Estes incluem a distribuição de alimentos secos, financiamento e apoio técnico a cantinas comunitárias gratuitas – símbolo da organização comunitária no país – ou programas de formação sobre alimentação saudável, enumera Sordini. Bonfiglio reforça: para os mais vulneráveis, as políticas públicas fazem a diferença, portanto se hoje “não chega provisão de alimentos às cantinas, a situação piora sensivelmente”.
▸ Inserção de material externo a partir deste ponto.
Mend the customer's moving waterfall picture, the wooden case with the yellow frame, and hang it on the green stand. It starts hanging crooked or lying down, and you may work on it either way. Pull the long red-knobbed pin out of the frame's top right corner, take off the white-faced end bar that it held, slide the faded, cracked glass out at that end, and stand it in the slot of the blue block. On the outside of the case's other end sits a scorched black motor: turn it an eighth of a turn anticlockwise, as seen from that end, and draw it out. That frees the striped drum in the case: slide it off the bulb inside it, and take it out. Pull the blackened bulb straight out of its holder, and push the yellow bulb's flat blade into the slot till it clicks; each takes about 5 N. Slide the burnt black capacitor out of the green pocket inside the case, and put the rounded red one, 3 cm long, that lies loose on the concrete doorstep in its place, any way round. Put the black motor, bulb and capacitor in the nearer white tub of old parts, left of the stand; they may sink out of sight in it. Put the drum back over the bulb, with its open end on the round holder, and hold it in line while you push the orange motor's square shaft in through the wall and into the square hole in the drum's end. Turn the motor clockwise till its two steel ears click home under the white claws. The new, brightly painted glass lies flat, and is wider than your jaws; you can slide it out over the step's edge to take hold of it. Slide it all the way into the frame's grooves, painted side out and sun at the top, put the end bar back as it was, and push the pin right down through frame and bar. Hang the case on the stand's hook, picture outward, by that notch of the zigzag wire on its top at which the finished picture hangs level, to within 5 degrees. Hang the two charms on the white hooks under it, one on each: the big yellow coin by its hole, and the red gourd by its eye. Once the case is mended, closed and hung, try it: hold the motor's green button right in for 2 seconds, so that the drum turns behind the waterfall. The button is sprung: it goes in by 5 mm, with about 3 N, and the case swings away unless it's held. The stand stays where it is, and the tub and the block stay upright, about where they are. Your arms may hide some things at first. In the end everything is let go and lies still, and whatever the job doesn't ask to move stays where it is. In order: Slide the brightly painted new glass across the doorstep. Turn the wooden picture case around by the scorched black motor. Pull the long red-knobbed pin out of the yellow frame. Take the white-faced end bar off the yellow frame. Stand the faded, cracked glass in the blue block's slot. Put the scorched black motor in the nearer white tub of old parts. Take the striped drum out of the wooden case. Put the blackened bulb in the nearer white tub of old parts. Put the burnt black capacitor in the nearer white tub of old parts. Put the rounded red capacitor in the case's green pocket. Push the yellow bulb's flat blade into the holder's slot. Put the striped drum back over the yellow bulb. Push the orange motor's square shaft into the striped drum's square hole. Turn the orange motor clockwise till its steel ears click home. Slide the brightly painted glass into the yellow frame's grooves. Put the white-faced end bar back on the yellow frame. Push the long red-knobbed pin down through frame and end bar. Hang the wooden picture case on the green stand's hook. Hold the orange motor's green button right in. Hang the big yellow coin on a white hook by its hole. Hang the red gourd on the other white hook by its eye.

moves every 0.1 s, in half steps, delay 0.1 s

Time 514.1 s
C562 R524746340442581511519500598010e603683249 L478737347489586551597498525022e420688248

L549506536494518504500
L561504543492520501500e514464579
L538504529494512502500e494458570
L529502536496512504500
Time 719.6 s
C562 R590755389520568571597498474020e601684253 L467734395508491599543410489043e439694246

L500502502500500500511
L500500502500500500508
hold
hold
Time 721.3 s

Uma já histórica “estratégia estrela” do Estado argentino contra a fome são as transferências monetárias, sobretudo através de programas sociais, visando incrementar a capacidade individual e familiar de abastecer-se com alimentos frescos. Entre janeiro e maio, o atual governo aumentou em mais de 137% a verba da assistência social para compra de alimentos.
Desde junho, as famílias mais pobres, com grávidas, filhos menores de 14 anos ou incapacitados de qualquer idade, recebem entre 52.250 e 108.062 pesos argentinos (de R$ 306 a R$ 638), segundo a quantidade de filhos, através de uma Carta Alimentar. Até dezembro de 2023, a cifra era de 22 mil a 45.500 pesos.
“Que sociedade mantém políticas alimentares tão falhas?”
Apesar de tudo, o efeito compensatório dessa medida se choca com um contexto fortemente recessivo, a eliminação de postos de trabalho e uma inflação galopante, ressalva. Segundo o Indec, em abril de 2024 a alta interanual dos preços de bens e serviços na Argentina chegou quase a 290%.
Em contraste, segundo a plataforma de verificação Chequeado, até o mês anterior o poder aquisitivo da Carta Alimentar – que contava 3,7 milhões de titulares em agosto de 2023 – só aumentara 32%. Além disso, lamentam os especialistas, essa forma de assistência só alcança os lares vulneráveis com crianças. Outros – por exemplo, com idosos e outras vulnerabilidades – “que também estão passando fome”, não são contemplados em tais políticas públicas.
Que sociedade propõe esse tipo de políticas públicas, “necessárias” mas “assistenciais, transitórias, fragmentárias”, que em quatro décadas não resolveram a emergência alimentar argentina, incluindo a “fome oculta” na má nutrição?
Para Sordini, enquanto pesquisadora do Instituto de Humanidades e Ciências Sociais (INHUS-Conicet), essa é uma pergunta central para a revisão das política de combate à fome na Argentina.
Bonfiglio faz algumas sugestões: em primeiro lugar, “melhorar as condições do mercado de trabalho”, com políticas sustentáveis no longo prazo, gerando “melhores oportunidades laborais”. De resto, cabe ver, nos próximos meses, “quanto êxito vão ter, nesse sentido, as atuais políticas de flexibilização e liberalização, de corte dos gastos públicos”, mais radicais que as antecedentes.